Yesterday morning as I was out walking our Jack Russell, Auggie, I was gifted with the sight of one of those beautiful sunrises. The sky was on fire, red and orange, shining through the darkened clouds. Walking by the homes that lined the street the sunrise light was reflected making them shine brightly in the early morning. A light more wondrous than any of the artificial Christmas lights that hang limply along the eaves of the houses as I pass them by. It is on these early walks that I can take time to reflect on the wonders that are all around, I hear the calls of the early morning birds as they chatter away in the woods and fields, the scurrying around of squirrels looking for acorns that have dropped to the ground. Off in the deeper woods, the cry of a coyote and the screech of an owl, reminders that we humans have yet to fully contain the energy of the natural world.

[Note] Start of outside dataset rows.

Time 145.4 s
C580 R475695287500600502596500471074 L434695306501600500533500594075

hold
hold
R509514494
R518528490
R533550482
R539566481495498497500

Today, I looked at the calendar and realized that I am now at the 200th day since I was hit by that car door. Yesterday was not the best day, the hip, which I had hoped would be much improved, has seemed to hit a plateau. Then, out of the blue, I just about blacked out. There I was brushing my teeth, when I bent down to get the mouthwash when suddenly all went dark and I began to experience that nightmarish, slow descent onto the floor. Now, I’ve had the vertigo, that wonderful moment when you’ve got the bed spins and your whole world feels like a merry-go-round out if a Stephen King novel. This was different, I just went out, like switching off a light, no spinning, no warning, just darkness. Once I was firmly sitting on the bathroom floor and beginning to realize what had happened, I began to think that maybe I was a bit dehydrated and so after a bottle of Maine’s best, water that is, I began to feel a bit better then I spent the day drinking copious amounts of water. To say the least, I haven’t felt that sensation again and I’m hoping I don’t anytime soon.

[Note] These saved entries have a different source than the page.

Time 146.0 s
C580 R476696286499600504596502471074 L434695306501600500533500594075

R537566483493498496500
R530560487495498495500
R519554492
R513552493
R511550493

This incident and the continued hip soreness has kind of gotten me down. Combined with the usual end of year stuff that is the church, I sometimes feel overwhelmed. Pledging, budgets, lack of resources, getting the Christmas pageant going, looking for folks to help, well you can guess the rest. Christmas, that time of joy, little cherubs singing quaint Victorian Christmas Carols and the usual chaotic, frenzied people all out there trying to get that perfect gift or prepare that perfect dinner, has just seemed to lay a bit heavier on me than usual. My heart is not in it, not as much as I would like it to be, but then again, for many Christmas is a difficult time of year.

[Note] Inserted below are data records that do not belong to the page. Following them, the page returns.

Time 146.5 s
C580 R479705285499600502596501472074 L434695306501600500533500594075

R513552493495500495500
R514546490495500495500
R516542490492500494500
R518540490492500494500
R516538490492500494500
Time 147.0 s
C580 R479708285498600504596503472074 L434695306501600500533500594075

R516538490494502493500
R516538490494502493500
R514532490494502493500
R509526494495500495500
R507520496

It’s in these moments that someone or something speaks to me in a new way. Yesterday, when I seemed to need that something it came wrapped in a song by Richard Shindell, Northbound 35. It was actually the words of the refrain that caught my ear:
“Mustang horses, champagne glasses
Anything frail anything wild
It’s the price of living motion
What’s beautiful is broken
And grace is just the measure of a fall.”
Grace is just the measure of a fall, hit like a dart to my soul. Grace, that seemingly ever elusive gift that doesn’t come with fancy bows or pretty wrapping paper, but comes when we are indeed broken. As I move forward I am discovering that this accident did more than just break my hip, it has caused a ripple effect throughout my being. My vulnerability, something many of us would rather not admit to, has been exposed and opened up, a deep chasm in which I look down into infinite darkness. Yet, Grace shines through that darkness and although I have many miles yet to travel and the chasm is deep somewhere within me is the resilience and faith to continue moving forward. In a strange way, the eyes of my heart have been opened to seeing that gift in even the most everyday things that surround us. The colorful burst of reds and oranges of sunrise as it glimmers on homes, to the sounds of birds chittering away in the branches and trees, to the love of family, the gift of grace, wrapped in the ordinary and yet fully extraordinary.